History

Great Britain
- Name: Mildred
- Owner: 1797:Moxon & Co.; 1799:Sharp & Co.;
- Builder: Hull
- Launched: 1797
- Fate: Disappeared after 19 December 1799

General characteristics
- Tons burthen: 398, or 400, or 408 (bm)
- Propulsion: Sail
- Complement: 1797:32; 1799:45;
- Armament: 1797:16 × 4-pounder guns; 1797:10 × 6-pounder guns; 1799:20 × 9&24-pounder guns; 1799:14 × 9-pounder guns + 6 × 24-pounder carronades;

= Mildred (1797 ship) =

Mildred was launched in 1797 at Hull. She made one voyage to Bengal for the British East India Company (EIC). On her return she left for the West Indies. After she left Jamaica she was never heard from again.

==Career and loss==
Mildred appeared in Lloyd's Register in 1797 with M. Jordan, master, and trade Hull—Gravesend.

The EIC engaged Mildred on 29 April 1798. Captain Michael Jordan acquired a letter of marque on 10 May 1797. He sailed from Torbay on 22 September 1797, bound for Bengal. Mildred was at St Helena on 1 December and at the Cape of Good Hope on 31 January 1798. She arrived at Calcutta on 3 May. Homeward bound, she was at Saugor on 11 August, the Cape on 22 October, and St Helena on 18 November. She arrived at the Downs on 3 February 1799.

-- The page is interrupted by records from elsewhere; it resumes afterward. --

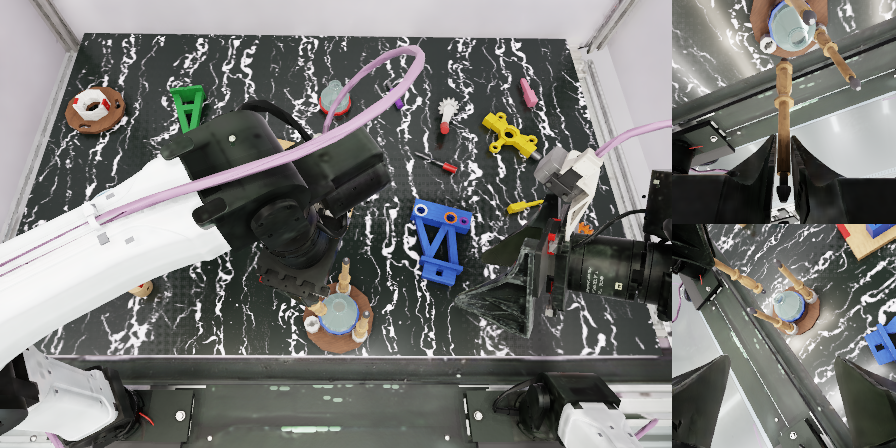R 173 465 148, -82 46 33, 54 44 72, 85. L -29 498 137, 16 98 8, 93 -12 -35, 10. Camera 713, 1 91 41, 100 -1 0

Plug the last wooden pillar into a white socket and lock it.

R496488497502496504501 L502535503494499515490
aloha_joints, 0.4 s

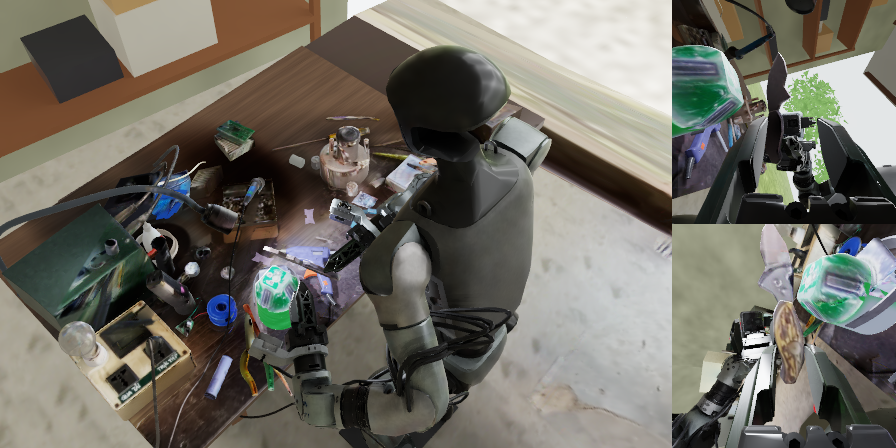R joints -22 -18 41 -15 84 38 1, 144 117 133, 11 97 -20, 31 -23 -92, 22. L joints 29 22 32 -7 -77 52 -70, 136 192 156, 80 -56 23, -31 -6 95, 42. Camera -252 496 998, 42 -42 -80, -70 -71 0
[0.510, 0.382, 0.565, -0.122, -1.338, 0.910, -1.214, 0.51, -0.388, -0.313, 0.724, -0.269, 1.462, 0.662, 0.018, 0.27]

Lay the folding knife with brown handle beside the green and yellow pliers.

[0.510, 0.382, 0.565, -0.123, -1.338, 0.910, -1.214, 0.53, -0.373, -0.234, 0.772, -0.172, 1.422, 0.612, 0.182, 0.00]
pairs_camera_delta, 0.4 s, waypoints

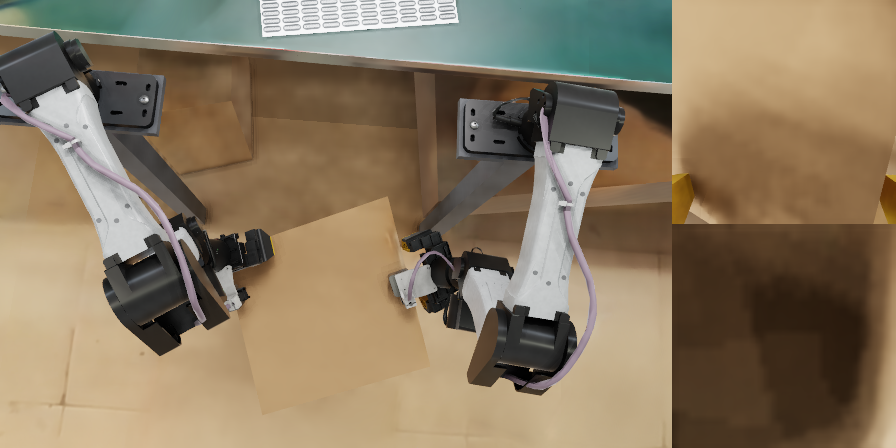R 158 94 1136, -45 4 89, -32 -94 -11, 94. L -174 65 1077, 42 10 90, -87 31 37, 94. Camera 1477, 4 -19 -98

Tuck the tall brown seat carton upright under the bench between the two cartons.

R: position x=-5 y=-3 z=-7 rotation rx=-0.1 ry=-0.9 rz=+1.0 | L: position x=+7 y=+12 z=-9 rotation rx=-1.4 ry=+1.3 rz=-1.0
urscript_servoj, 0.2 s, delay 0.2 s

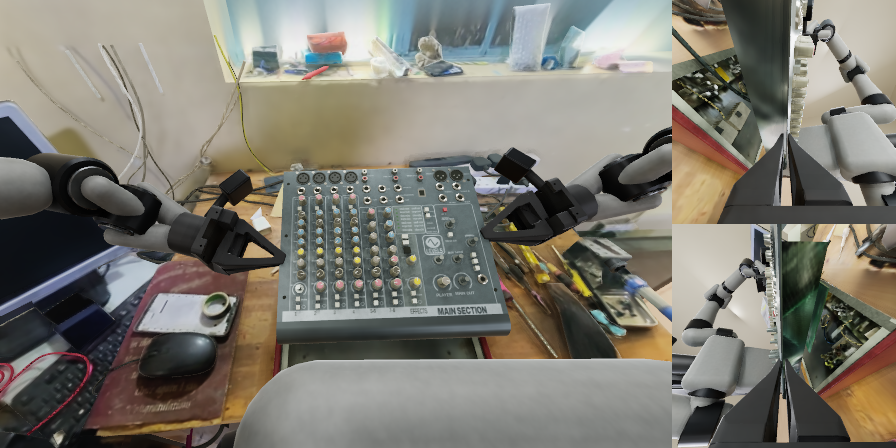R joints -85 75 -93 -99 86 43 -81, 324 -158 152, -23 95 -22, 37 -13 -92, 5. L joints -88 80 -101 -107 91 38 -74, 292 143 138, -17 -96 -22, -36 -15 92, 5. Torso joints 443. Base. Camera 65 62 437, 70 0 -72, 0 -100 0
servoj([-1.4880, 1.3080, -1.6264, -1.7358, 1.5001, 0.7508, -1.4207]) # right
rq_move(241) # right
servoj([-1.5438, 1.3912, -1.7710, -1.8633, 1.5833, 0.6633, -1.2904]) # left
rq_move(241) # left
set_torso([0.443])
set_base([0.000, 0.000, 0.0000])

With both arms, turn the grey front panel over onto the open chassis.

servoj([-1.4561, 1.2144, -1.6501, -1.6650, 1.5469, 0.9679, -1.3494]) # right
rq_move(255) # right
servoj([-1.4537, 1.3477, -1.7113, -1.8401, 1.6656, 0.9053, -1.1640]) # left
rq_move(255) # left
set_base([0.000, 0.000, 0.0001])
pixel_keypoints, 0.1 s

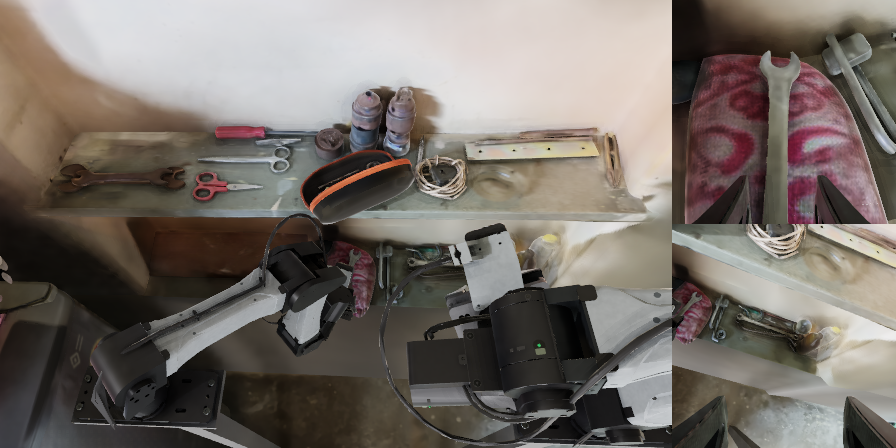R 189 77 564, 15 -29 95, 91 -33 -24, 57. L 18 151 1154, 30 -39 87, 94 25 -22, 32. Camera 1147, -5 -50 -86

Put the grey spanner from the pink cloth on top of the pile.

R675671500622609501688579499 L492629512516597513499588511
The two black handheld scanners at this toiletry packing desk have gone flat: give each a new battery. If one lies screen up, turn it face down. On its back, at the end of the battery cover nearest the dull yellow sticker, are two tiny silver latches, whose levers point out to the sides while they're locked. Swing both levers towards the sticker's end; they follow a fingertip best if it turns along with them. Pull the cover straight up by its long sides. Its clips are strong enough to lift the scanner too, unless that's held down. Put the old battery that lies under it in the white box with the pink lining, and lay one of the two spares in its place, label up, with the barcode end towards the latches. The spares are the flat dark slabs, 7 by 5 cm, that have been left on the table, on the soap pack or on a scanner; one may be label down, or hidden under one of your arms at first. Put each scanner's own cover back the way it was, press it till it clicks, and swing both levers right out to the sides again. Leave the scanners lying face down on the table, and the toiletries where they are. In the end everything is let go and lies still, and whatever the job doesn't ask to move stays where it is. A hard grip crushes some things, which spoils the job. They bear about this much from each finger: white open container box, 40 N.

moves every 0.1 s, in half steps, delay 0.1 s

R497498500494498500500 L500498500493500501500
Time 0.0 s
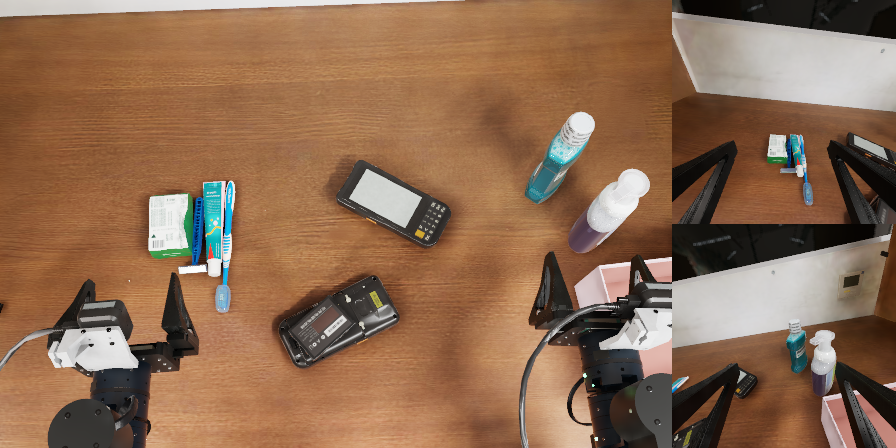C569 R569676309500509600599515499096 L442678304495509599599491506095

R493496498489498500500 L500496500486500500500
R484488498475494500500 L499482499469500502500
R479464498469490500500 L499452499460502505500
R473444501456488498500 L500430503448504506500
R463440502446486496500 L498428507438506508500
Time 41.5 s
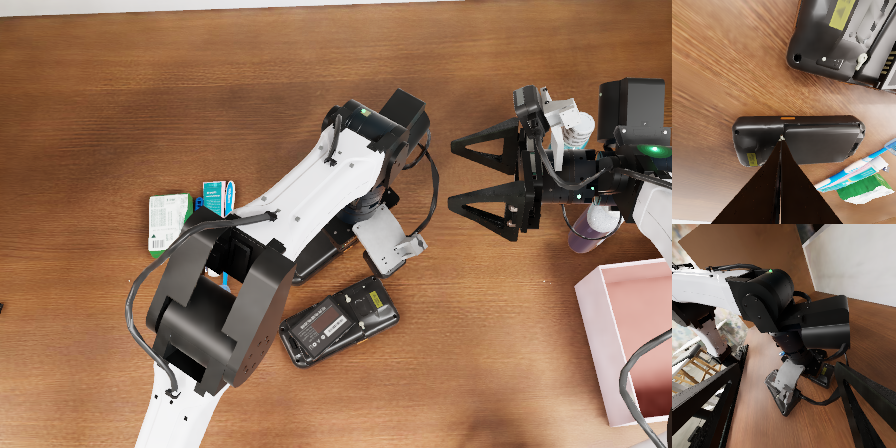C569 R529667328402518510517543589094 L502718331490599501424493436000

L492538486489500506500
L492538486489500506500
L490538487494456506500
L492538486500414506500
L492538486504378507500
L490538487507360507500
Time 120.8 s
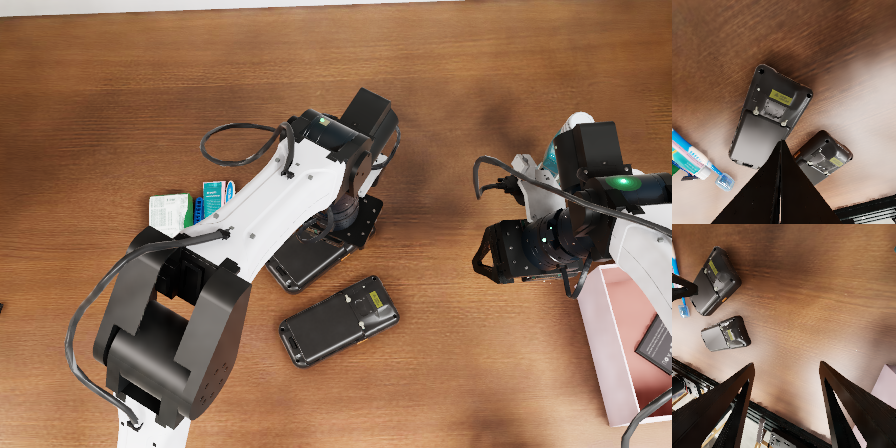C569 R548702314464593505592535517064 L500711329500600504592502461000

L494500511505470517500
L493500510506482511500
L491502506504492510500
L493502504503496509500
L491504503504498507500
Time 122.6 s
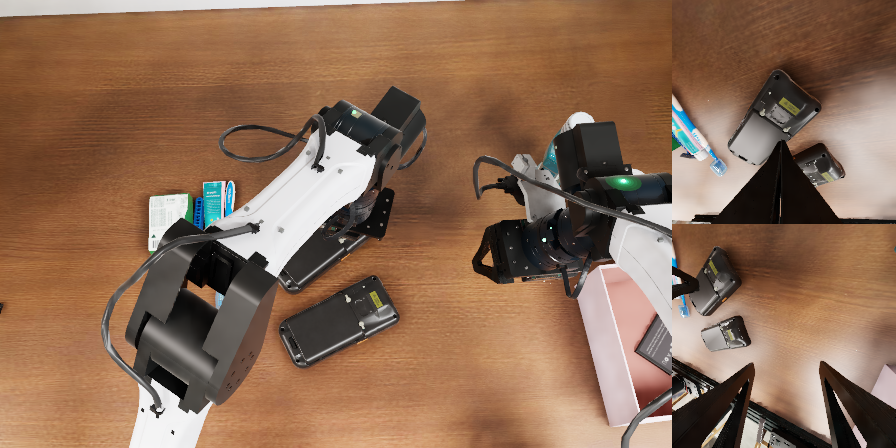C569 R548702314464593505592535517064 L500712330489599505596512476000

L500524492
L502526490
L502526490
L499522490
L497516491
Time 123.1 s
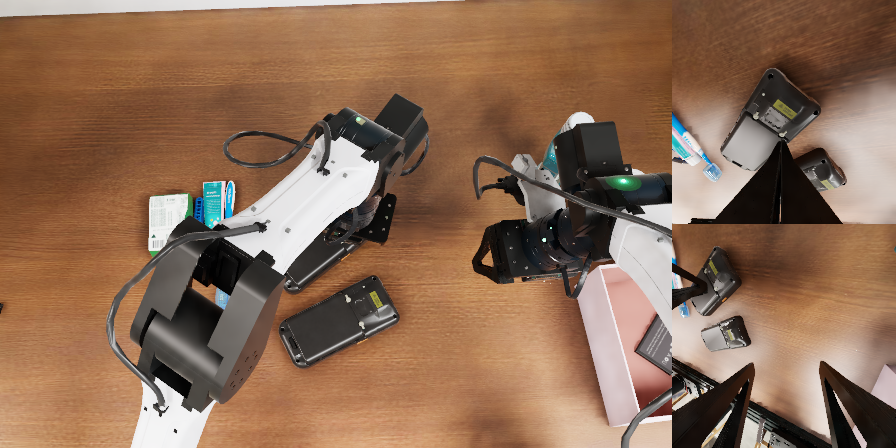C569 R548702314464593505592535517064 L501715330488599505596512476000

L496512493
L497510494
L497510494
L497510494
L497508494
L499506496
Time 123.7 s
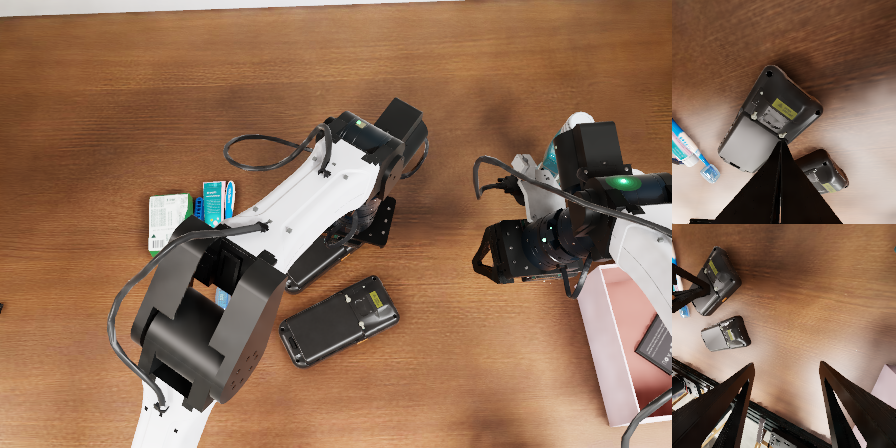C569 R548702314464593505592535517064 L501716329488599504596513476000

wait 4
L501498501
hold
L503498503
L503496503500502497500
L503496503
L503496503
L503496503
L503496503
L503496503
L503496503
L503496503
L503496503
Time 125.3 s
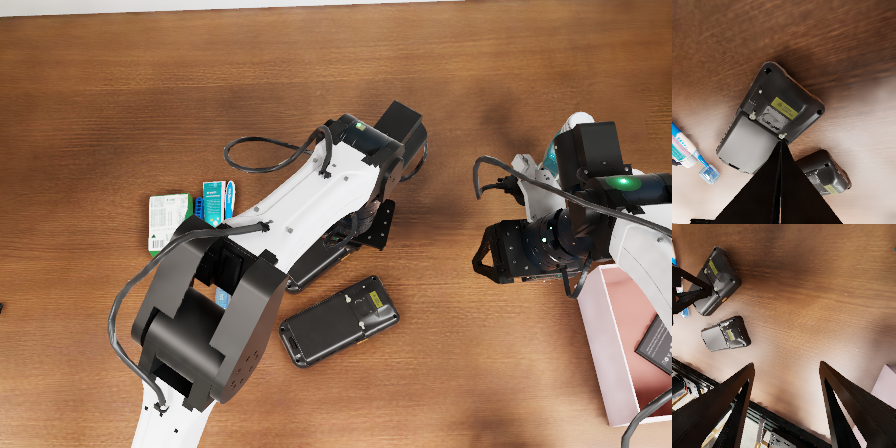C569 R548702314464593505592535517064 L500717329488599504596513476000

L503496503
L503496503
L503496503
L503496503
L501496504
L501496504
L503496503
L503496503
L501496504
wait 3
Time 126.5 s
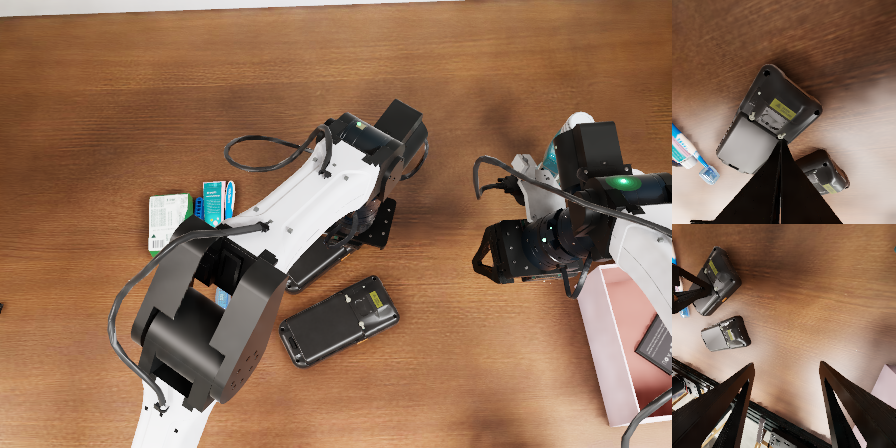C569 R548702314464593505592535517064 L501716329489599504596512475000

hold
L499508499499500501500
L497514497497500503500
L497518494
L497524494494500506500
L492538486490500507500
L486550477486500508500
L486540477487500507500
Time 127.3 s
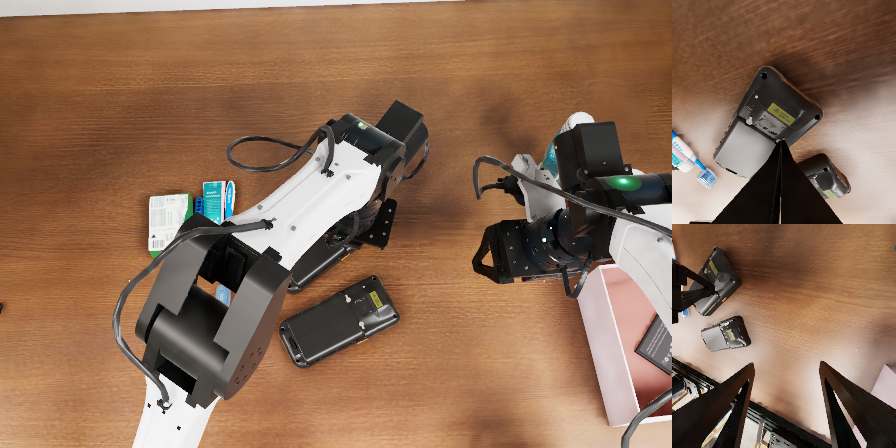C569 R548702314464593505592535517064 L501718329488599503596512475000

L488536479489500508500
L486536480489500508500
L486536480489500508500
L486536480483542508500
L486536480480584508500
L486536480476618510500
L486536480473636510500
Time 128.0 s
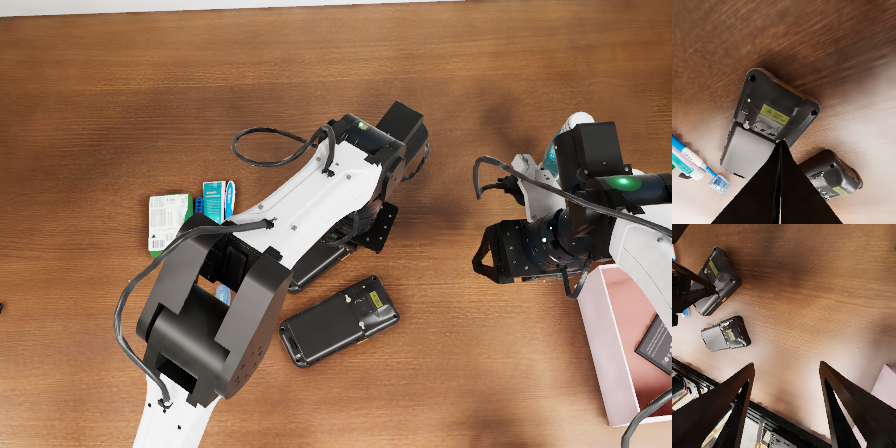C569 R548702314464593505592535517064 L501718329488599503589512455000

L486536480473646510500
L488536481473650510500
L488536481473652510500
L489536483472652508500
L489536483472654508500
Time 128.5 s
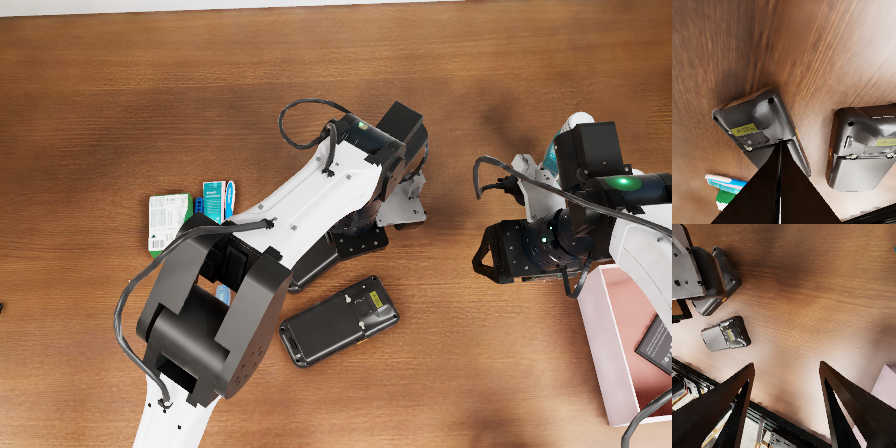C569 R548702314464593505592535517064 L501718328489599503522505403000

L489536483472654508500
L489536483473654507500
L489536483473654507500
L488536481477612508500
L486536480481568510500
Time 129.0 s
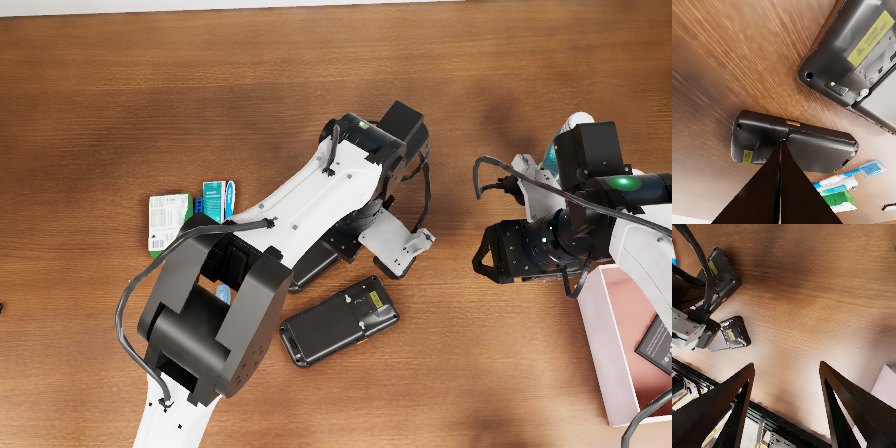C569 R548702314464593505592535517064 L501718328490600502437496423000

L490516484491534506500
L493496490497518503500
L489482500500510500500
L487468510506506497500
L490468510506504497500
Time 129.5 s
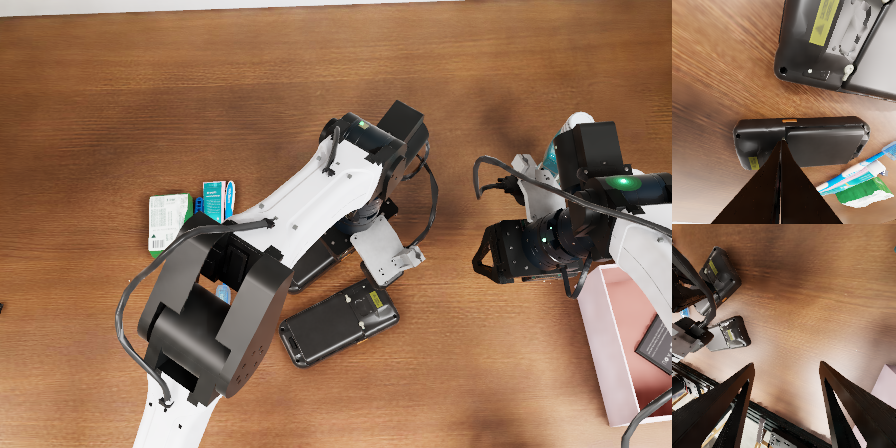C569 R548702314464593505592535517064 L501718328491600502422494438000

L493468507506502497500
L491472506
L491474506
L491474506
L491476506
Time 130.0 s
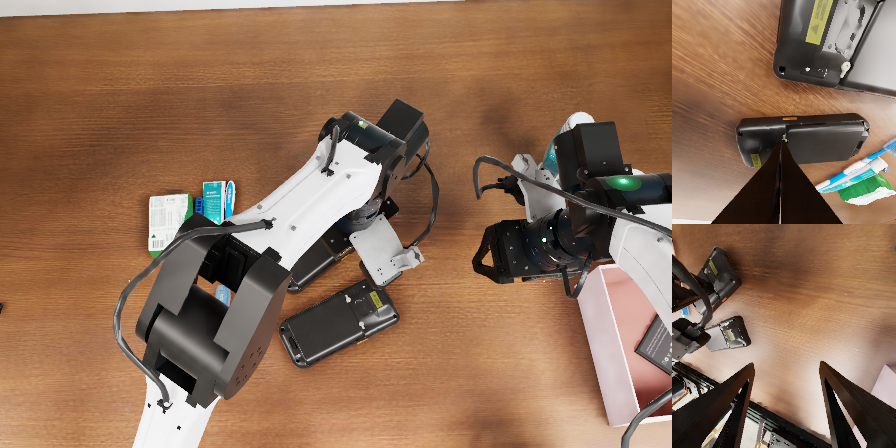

On her return, new owners decided to sail her in the West Indies trade. Lloyd's Register for 1799 shows her master changing from Jordan to Atkinson, her owner from Moxon to Sharp, and her trade from London—India to London—Jamaica.

Captain Thomas Atkinson acquired a letter of marque on 13 July 1799.

==Fate==
Mildred sailed from Jamaica for Savannah and London on 19 December 1799. She was never heard from again.